Английские романтики добились большого успеха. Пожалуй, самой большой фигурой, которую дала мировая романтика, был именно английский писатель Байрон, и очень часто вместо слова романтика говорят — байронизм. Однако Байрон, как мы увидим, вовсе не являлся типичным романтиком.

Итак, романтика была разнородна, пестра. Что же в ней общего? Общим и характерным для всего романтического течения было именно то, что эта литература отражала эпоху разгрома Французской революции и надежд на осуществление свободы, равенства и братства. Как этот разгром, как эта постепенно спустившаяся ночь безнадежности отражалась в разных умах, — зависело от целого ряда дополнительных обстоятельств.

Мы видели, что в Германии люди стали уходить в грезы. Целая религия грезового, мечтательного идеализма выработалась там, и она сформировала ряд изумительных личностей, имела ряд гениальных адептов.

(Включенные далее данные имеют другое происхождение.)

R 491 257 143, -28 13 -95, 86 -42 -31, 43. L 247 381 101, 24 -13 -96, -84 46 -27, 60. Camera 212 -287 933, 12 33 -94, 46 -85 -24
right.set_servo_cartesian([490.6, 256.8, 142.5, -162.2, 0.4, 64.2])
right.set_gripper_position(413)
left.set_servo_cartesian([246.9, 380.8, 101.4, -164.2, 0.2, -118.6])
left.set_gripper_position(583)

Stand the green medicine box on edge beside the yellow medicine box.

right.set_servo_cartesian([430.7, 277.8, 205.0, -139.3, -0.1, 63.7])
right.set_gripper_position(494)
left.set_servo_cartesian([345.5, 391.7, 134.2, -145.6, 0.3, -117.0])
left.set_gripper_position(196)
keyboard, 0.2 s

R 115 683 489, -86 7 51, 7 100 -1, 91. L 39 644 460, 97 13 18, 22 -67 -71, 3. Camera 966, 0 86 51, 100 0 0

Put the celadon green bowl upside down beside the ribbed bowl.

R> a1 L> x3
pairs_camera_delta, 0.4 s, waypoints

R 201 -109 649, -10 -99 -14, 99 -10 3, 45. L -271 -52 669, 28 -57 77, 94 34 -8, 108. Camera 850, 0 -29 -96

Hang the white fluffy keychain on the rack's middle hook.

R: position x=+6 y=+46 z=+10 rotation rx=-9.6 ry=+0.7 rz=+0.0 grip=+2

Во Франции романтики были преисполнены народничеством, жаждой справедливости, они продолжали вести борьбу с буржуазией, — иногда, правда, в плане противопоставления фантастической и разгульной, ярко индивидуалистически выраженной богемы размеренной, трафаретной, державшейся за золотую середину жизни восторжествовавшей тогда крупной буржуазии.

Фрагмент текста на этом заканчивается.